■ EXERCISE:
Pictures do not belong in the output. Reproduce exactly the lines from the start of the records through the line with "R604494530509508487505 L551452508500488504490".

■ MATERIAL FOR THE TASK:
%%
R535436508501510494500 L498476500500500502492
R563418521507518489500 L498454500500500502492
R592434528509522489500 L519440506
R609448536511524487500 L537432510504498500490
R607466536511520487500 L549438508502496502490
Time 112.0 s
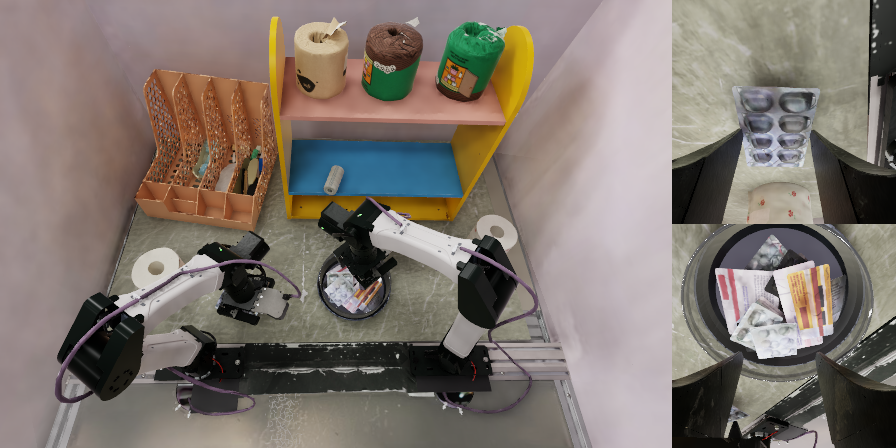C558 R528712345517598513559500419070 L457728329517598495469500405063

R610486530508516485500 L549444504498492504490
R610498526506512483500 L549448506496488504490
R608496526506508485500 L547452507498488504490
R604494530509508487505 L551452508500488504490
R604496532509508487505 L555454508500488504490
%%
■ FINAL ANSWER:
R535436508501510494500 L498476500500500502492
R563418521507518489500 L498454500500500502492
R592434528509522489500 L519440506
R609448536511524487500 L537432510504498500490
R607466536511520487500 L549438508502496502490
Time 112.0 s
C558 R528712345517598513559500419070 L457728329517598495469500405063

R610486530508516485500 L549444504498492504490
R610498526506512483500 L549448506496488504490
R608496526506508485500 L547452507498488504490
R604494530509508487505 L551452508500488504490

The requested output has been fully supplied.